Чего я не ожидал – это широты кругозора. Говорили мы с предпринимателем Зиминым и о Сахарове, и о противоракетной обороне, и о научно-популярных книгах, и о сотовой телефонии. Рассказывая, как много ему пришлось узнать об устройстве мировой экономики, он по какому-то поводу привел пример, что один и тот же бюджет компании для разных целей описывается в совершенно разных понятиях: для инвесторов – в одних, для самоанализа – в других. И пояснил: «Как в квантовой физике, электрон в одном эксперименте описывается как частица, а в другом – как волна». От такого пояснения я встрепенулся и мысленно процитировал Маугли: «Мы с тобой – одной крови, ты и я», – у нас оказался общий язык помимо русского – язык физики.
К этому я не был готов, потому что исходил из анкетных данных. Дмитрий Зимин всю свою жизнь занимался радиотехникой. А радиоинженер, занятый конкретным делом, слишком многое должен знать о конкретных радиоштучках, чтобы оставалось место для интереса к теоретической физике. Не учел я, что конкретное дело, которым занимался радиоинженер-конструктор Зимин, располагалось на переднем крае техники: для противоракетных целей надо было выжать из техники все, на что она способна. А передний край техники – предел ее возможностей – это и есть наука. Передний край радиотехники – радиофизика, которая особенно близка к теоретической физике. Стыдно было это забыть. Ведь Андрей Сахаров, его учитель Игорь Тамм и еще целое созвездие физиков-теоретиков выросли в научной школе Леонида Мандельштама, который успешно совмещал радиотехнику и теорфизику.

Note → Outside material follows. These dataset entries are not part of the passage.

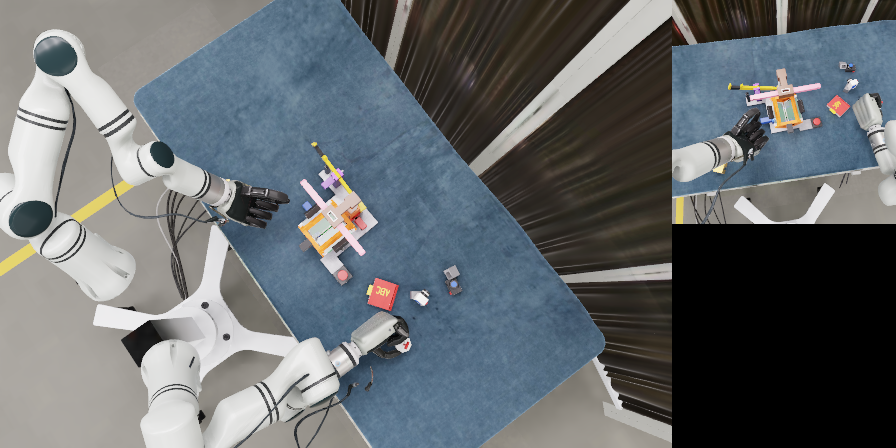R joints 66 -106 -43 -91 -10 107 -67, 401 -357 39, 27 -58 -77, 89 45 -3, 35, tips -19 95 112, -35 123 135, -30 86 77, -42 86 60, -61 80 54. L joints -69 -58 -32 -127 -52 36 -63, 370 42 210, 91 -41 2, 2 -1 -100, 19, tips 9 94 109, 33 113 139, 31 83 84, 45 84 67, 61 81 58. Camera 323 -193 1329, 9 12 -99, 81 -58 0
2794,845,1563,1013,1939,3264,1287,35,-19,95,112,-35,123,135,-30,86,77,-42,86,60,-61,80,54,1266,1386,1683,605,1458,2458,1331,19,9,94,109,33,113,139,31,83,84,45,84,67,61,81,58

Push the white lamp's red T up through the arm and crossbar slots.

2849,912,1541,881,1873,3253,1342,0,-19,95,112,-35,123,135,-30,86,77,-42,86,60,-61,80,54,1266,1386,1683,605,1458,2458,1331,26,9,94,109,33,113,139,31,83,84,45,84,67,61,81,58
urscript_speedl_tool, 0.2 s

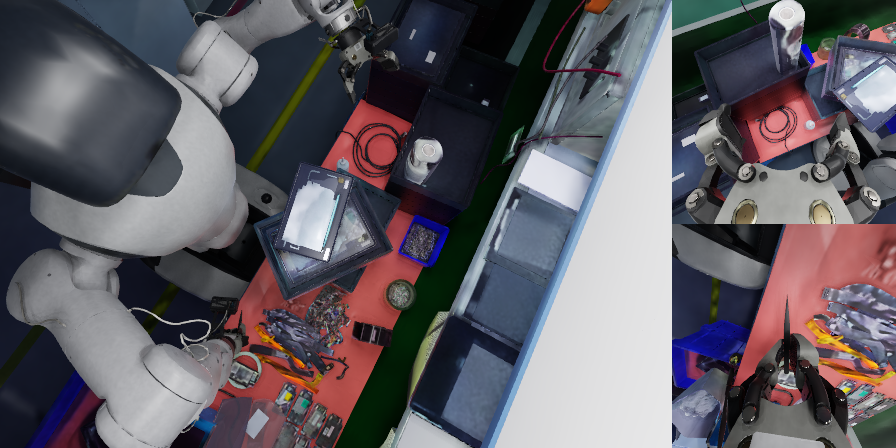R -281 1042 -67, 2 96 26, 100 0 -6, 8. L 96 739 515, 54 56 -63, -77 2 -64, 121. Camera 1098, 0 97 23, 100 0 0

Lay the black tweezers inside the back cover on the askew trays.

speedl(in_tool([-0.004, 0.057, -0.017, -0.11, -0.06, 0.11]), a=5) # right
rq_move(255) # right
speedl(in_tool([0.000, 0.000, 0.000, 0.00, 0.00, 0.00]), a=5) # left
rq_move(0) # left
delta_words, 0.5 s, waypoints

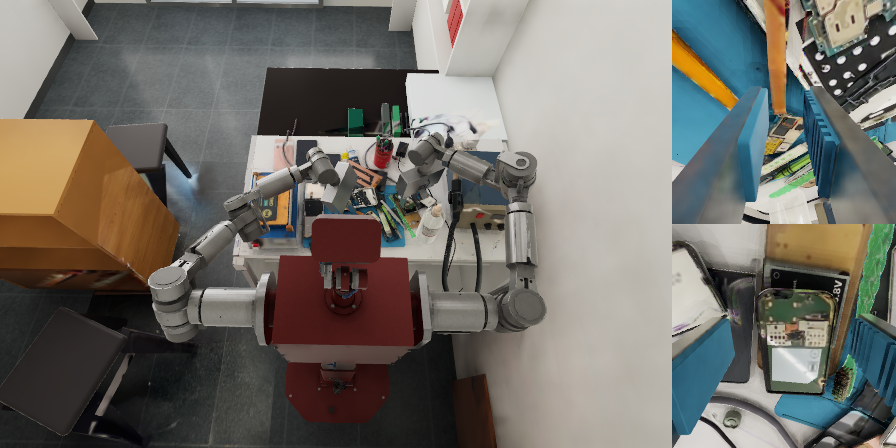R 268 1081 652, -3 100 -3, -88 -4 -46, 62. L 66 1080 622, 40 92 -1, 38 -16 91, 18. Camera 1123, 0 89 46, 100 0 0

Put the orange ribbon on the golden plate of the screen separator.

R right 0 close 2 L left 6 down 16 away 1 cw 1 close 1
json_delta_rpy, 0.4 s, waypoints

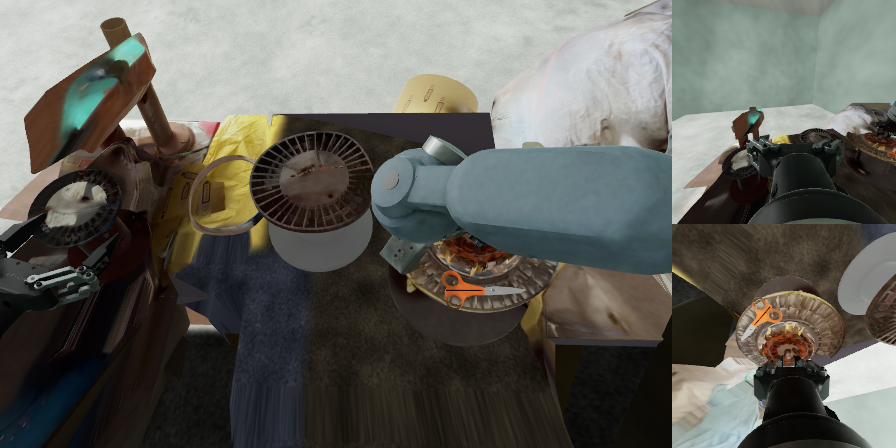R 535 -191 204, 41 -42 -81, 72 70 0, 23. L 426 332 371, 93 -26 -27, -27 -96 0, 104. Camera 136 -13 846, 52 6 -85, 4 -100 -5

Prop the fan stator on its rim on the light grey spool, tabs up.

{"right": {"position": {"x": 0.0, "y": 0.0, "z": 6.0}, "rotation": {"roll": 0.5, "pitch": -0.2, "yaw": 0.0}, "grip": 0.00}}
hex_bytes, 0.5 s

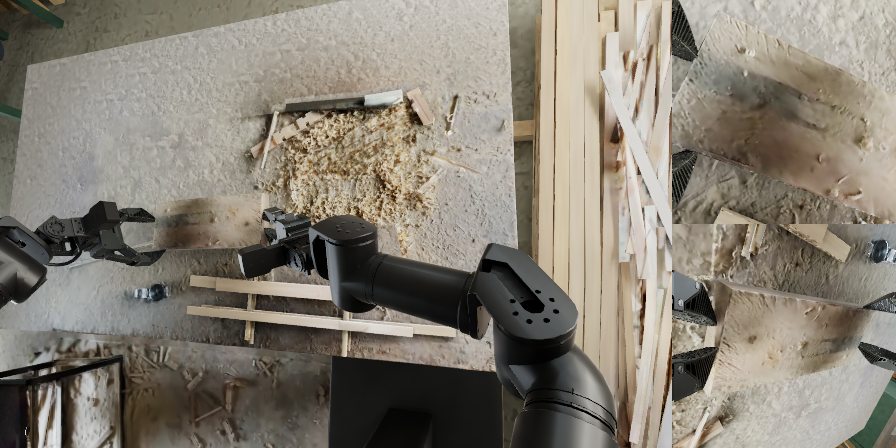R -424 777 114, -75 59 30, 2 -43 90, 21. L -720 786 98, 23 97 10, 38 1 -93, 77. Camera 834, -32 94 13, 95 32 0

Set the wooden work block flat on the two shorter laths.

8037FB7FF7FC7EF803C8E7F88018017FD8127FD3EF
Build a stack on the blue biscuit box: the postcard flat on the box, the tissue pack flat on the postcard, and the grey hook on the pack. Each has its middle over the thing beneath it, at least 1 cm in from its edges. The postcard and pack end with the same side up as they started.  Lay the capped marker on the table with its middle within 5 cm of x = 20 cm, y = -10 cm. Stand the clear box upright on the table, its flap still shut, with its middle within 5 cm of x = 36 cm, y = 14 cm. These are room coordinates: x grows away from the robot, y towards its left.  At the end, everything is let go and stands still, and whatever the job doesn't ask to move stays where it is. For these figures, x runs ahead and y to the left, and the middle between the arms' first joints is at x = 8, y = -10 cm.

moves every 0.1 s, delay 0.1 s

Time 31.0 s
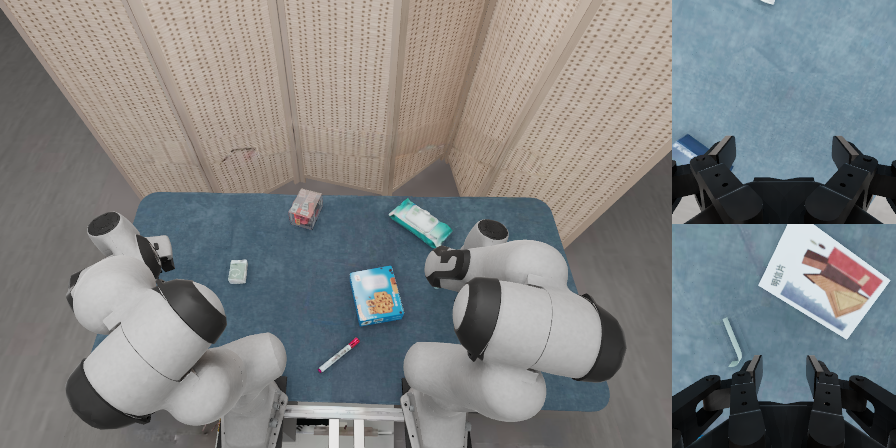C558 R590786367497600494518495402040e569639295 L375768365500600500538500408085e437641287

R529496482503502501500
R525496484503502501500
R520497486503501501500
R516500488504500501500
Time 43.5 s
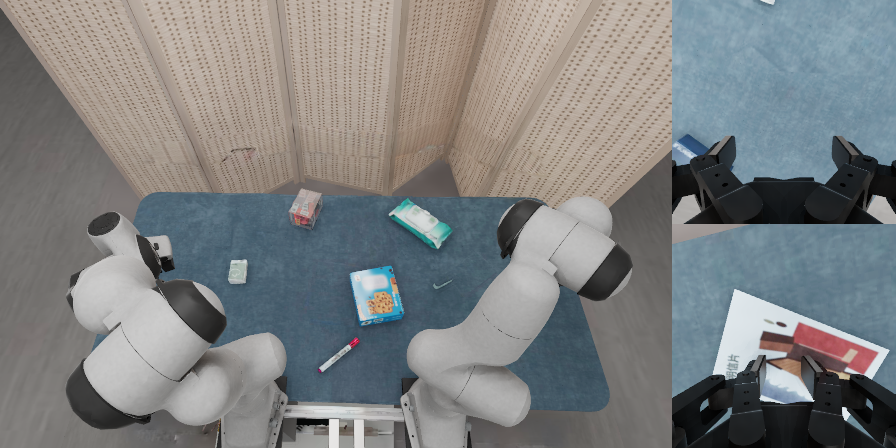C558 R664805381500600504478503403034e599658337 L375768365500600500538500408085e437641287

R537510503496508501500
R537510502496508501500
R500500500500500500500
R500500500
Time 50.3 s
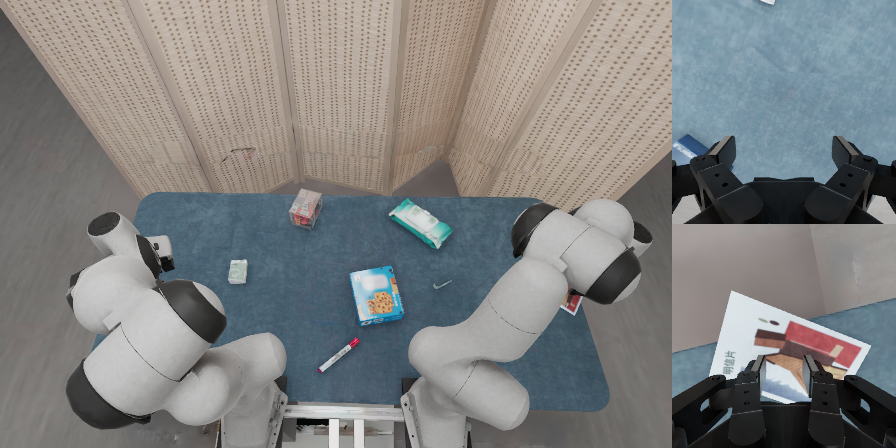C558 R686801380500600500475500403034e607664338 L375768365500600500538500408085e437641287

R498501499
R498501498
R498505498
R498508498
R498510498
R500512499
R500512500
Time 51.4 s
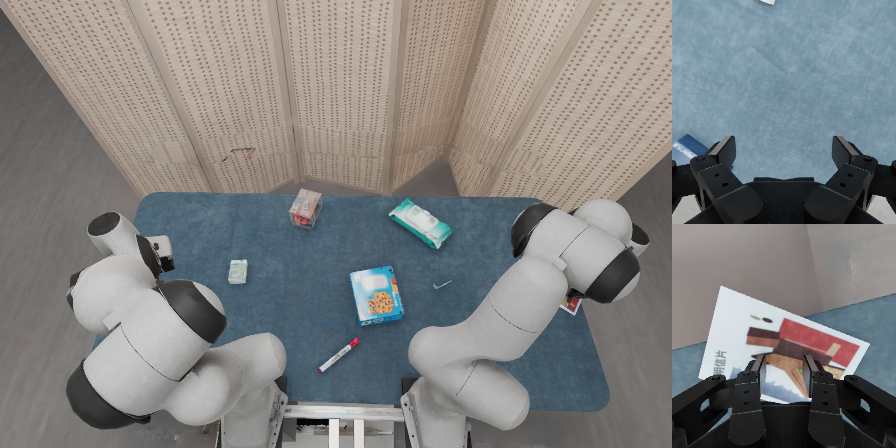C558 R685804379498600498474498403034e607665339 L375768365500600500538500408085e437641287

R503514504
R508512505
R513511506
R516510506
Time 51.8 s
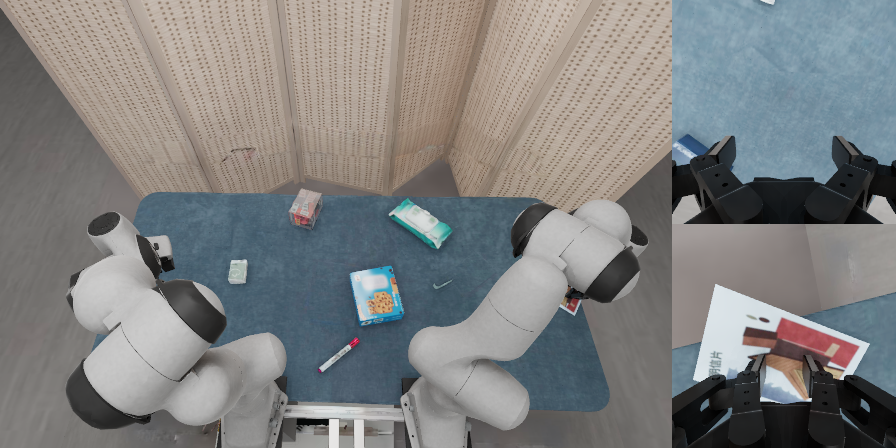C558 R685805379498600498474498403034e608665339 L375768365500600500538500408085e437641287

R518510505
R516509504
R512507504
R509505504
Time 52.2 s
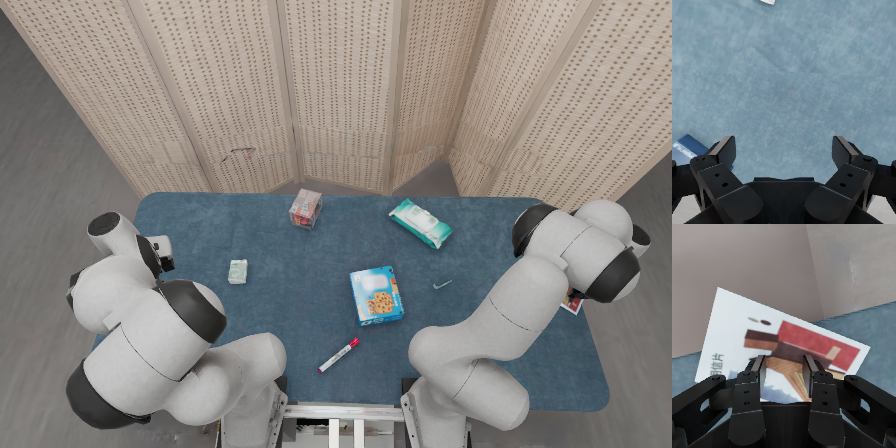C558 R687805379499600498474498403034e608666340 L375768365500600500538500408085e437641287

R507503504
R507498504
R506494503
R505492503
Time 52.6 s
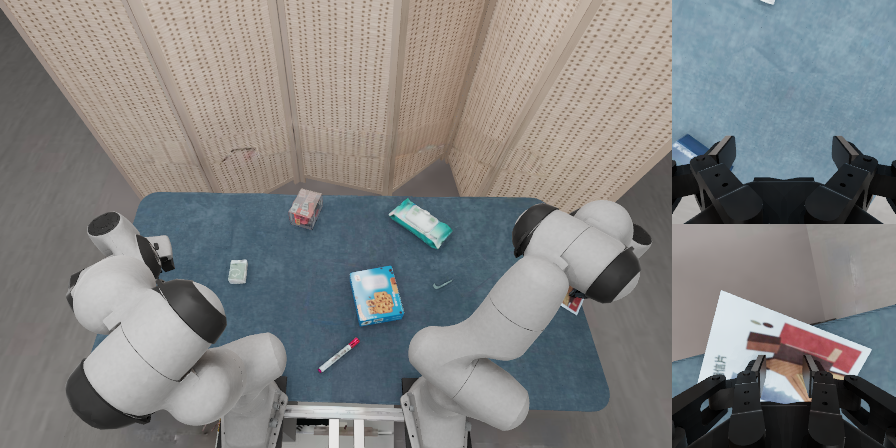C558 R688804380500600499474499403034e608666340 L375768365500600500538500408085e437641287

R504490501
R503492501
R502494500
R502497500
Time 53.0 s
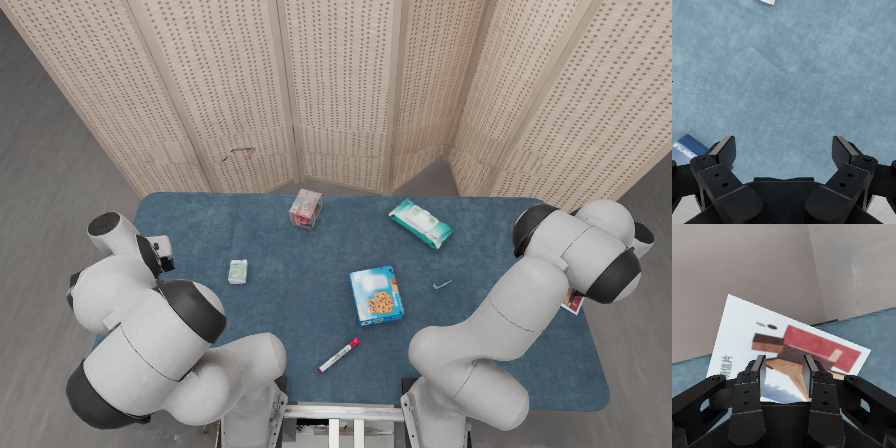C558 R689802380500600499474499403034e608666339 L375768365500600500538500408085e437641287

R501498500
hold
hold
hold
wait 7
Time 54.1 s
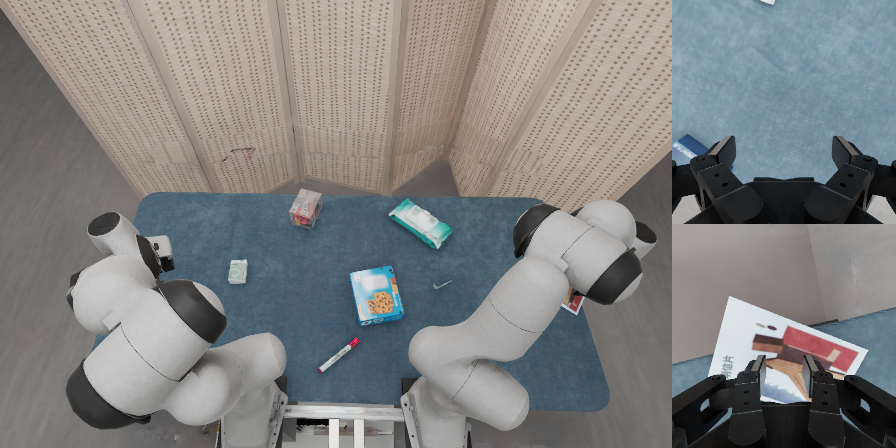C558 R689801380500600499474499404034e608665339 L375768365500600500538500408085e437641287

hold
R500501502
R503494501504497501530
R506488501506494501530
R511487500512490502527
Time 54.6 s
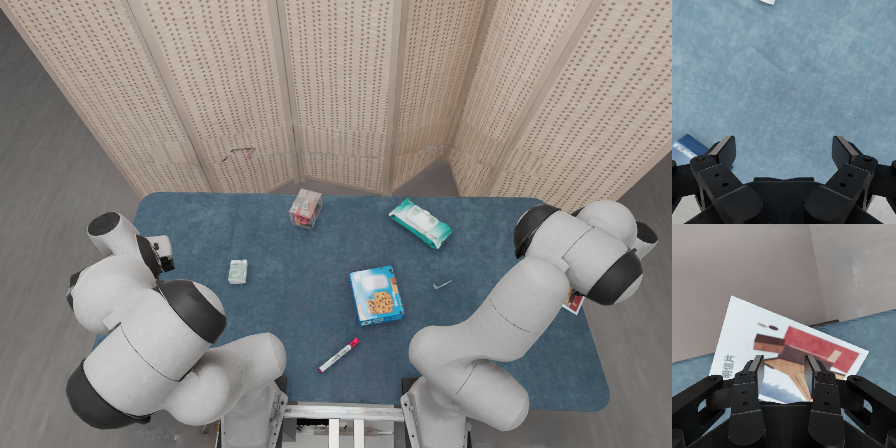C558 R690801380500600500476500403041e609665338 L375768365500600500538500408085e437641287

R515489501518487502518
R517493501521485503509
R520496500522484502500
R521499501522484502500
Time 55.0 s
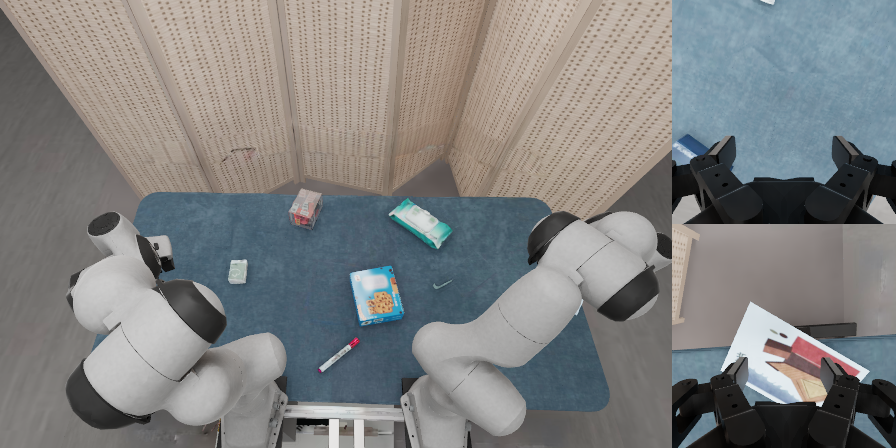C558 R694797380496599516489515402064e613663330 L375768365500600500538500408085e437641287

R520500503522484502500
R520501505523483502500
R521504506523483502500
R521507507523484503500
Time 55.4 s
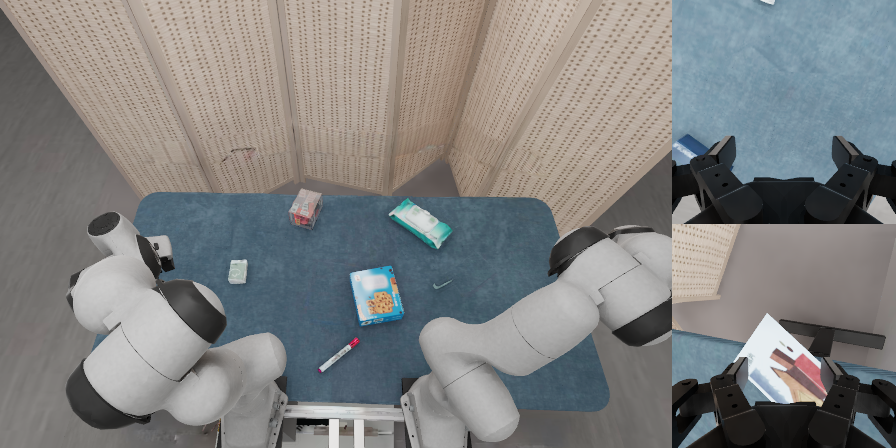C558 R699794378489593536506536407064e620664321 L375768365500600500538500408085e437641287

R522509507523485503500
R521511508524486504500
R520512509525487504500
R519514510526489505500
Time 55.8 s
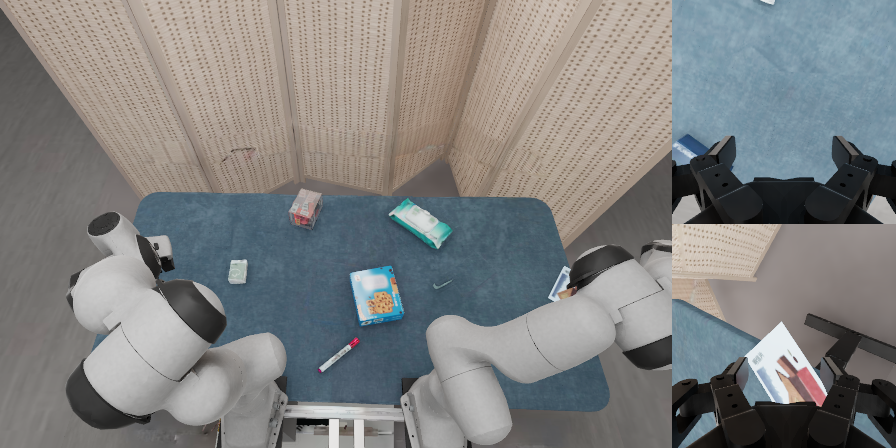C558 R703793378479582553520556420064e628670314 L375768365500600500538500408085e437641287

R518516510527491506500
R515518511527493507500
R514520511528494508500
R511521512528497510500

Дмитрий Зимин принадлежал к тому же сословию, что и Андрей Сахаров. И противоракетная оборона – лишь часть того, что их связывало. Отзыв на докторскую диссертацию Зимина писал однокурсник Сахарова. С другом Сахарова Зимин работал в одном институте и до сих пор восхищается, как в том соединялись физико-математический и гуманитарный взгляды на мир.
Обнаружив, что беседую я не столько с капиталистом, сколько с человеком точной науки, я позабыл о намерении подобрать для Зимина точный классовый ярлык. Интереснее стало понять, как этот человек высоконаучной техники сумел освоить совсем иную роль и как при этом изменился его взгляд на мир.
Альберт Эйнштейн:
«Более чем когда-либо в настоящее тревожное время следует заботиться обо всем, что способно сблизить людей различных языков и наций. С этой точки зрения особенно важно способствовать живому обмену художественных и научных произведений и при нынешних столь трудных обстоятельствах. Мне поэтому особенно приятно, что моя книжечка появляется на русском языке».
Из предисловия Эйнштейна к русскому изданию «Общедоступного изложения теории относительности», 1920 год.
«Я разделяю ваш взгляд, что социалистическая экономика обладает преимуществами, которые определенно перевешивают ее недостатки, если только управление осуществляется хотя бы в какой-то мере адекватно. Нет сомнений, придет день, когда все народы будут благодарны России за то, что она энергичными действиями впервые продемонстрировала практическую возможность планового хозяйства, несмотря на чрезвычайно большие трудности.
Но не следует возлагать на капитализм вину за все существующее политическое зло и думать, что само лишь установление социализма могло бы вылечить все социальные и политические болезни человечества. Такое мнение поддерживает фанатическую нетерпимость части «правоверных», делая возможный социальный метод типом церкви, которая клеймит всех тех, кто к ней не принадлежит, как предателей или гнусных злоумышленников».